Tempos de mudança?
NOS últimos meses, a arbitragem portuguesa tem dado alguns passos no sentido de mostrar mais do que é, do que faz e do que a move. As iniciativas têm-se sucedido umas atrás das outras e, convém sublinhar, são positivas e elogiáveis, porque finalmente demonstram vontade em desmistificar o que, para mim, é mais ou menos óbvio: nada de suspeito ou maquiavélico esconde-se por detrás das decisões dos árbitros ou das diretrizes emanadas pelos seus dirigentes. Não há roubos deliberados, não há erros intencionais, não há perseguição a uns ou benefício a outros. Há toda uma vasta equipa que trabalha como sabe para fazer o melhor que pode. Acerta, erra, aprende, corrige e volta a tentar.
Quanto aos ventos de mudança que parecem soprar para estes lados, é bom recordar que começaram logo no início de junho, quando a FPF propôs a criação de um modelo diferenciado para gerir a arbitragem profissional em Portugal. Um modelo que, segundo a instituição, deve passar pela criação de uma empresa externa que possa «utilizar ferramentas e mecanismos legais que garantam a constituição e desenvolvimento do quadro de árbitros mais adequado». No fundo, o que se pretende é criar uma espécie de PGMOL, à semelhança do que existe na Premier League há cerca de vinte anos. A avançar — e tem tudo para avançar —, a mudança de paradigma implicará mexidas profundas a vários níveis: legal, regulamentar e porventura estatutário, com todas as inerências daí decorrentes... a outros níveis.

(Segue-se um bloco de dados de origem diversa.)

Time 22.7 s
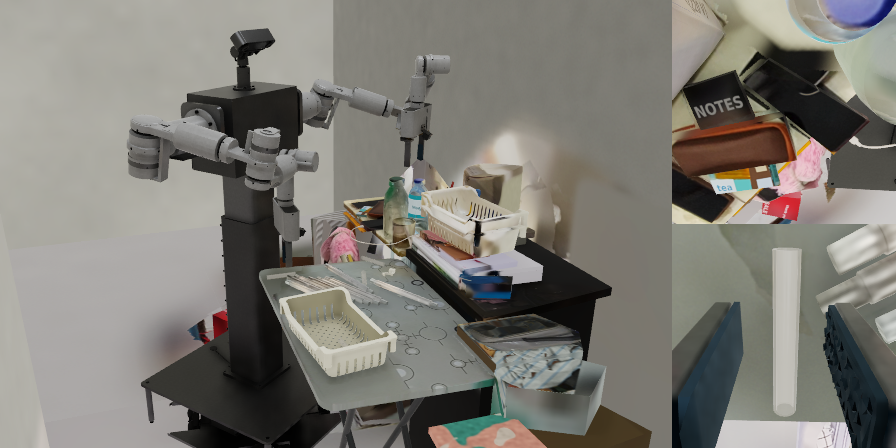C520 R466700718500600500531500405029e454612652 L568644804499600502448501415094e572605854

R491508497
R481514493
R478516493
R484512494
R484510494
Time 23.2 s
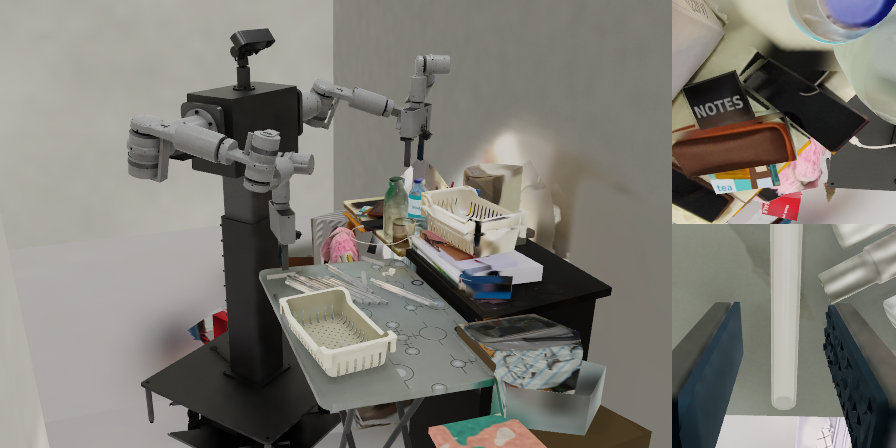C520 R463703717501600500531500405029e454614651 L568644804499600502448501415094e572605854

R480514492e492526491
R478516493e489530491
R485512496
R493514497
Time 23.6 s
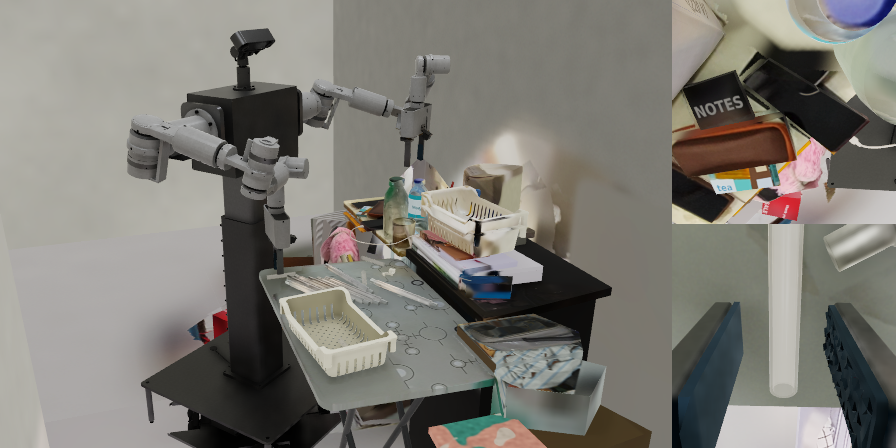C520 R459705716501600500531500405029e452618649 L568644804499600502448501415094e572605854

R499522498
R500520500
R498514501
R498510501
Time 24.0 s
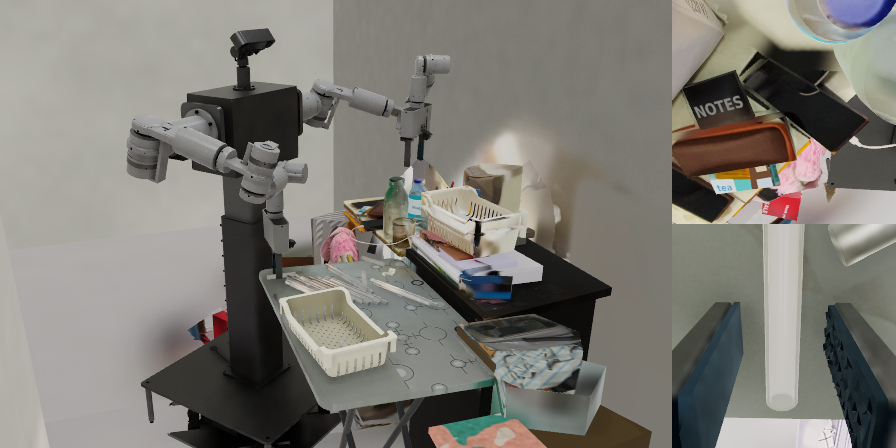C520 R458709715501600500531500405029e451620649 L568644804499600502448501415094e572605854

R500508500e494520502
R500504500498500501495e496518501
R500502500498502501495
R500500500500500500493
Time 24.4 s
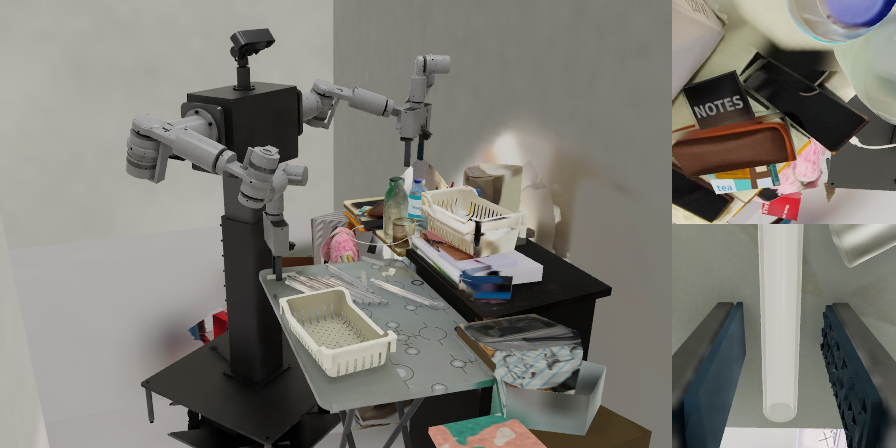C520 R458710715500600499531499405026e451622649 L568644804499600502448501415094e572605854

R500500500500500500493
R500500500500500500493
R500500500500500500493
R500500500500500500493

Cerca de um mês depois, foi o Conselho de Arbitragem a comunicar aos seus árbitros que algumas comunicações áudio com o VAR serão divulgadas publicamente, embora para efeitos pedagógicos. Houve o entendimento que este era o momento certo para dar passo firme rumo à transparência de processos, na esperança que o mundo do futebol possa perceber e aceitar o sentido didático da medida. Sei que não será fácil, porque este é um universo onde a irracionalidade é quase sempre maior do que a emocionalidade, mas não há a mínima dúvida que é um passo importante e bem implementado.
Entretanto, alguns jornalistas foram convidados a participar em ações formativas e a conhecer as recomendações que os árbitros receberam para a nova época. Visitaram as salas de vídeoarbitragem e tiveram tempo para esclarecer dúvidas e levantar questões. A iniciativa, não sendo nova, voltou a mostrar vontade em humanizar o papel dos homens do apito junto de quem tem papel muito relevante na formação de opinião. O mesmo também aconteceu com treinadores e dirigentes de clubes das duas ligas profissionais, com quem o CA partilhou as instruções dadas aos juízes, num ambiente que segundo consta foi de enorme abertura e diálogo.
Por último, não esqueçamos que nesta jornada do arranque da Liga Betclic, Andreia Sousa — árbitra assistente dos quadros da AF Braga — tornou-se na primeira mulher a fazer parte de uma equipa de arbitragem num jogo do escalão maior do futebol português, exercendo funções no Rio Ave-Chaves.
Tudo parece encaminhar-se para uma nova era, de maior abertura e iniciativa por parte da arbitragem. Independentemente dos motivos políticos que possam estar subjacentes à introdução destas medidas nesta altura, a verdade é que elas representam um passo de gigante rumo ao que mais importa e isso é o que deve ficar na retina.
Off Topic — Tenho lido em vários locais uma pequena mentira que corre o risco de tornar-se verdade, se continuar a ser vendida de forma tão errada e especulativa: não é verdade que a expulsão de elementos dos bancos técnicos possa acontecer através de ordem verbal. Esqueçam lá isso, por favor. É algo que já não existe. Nessa matéria, houve uma alteração às leis de jogo (em 2019/2020) e ficou expressamente definido que a expulsão de qualquer pessoa que esteja na área técnica só pode acontecer através da exibição do cartão vermelho. Esse ato não pressupõe a obrigação de isolar o infrator, uma vez que isso só está recomendado aquando da amostragem do cartão amarelo. Para confundir já há gente a mais. Fica a nota.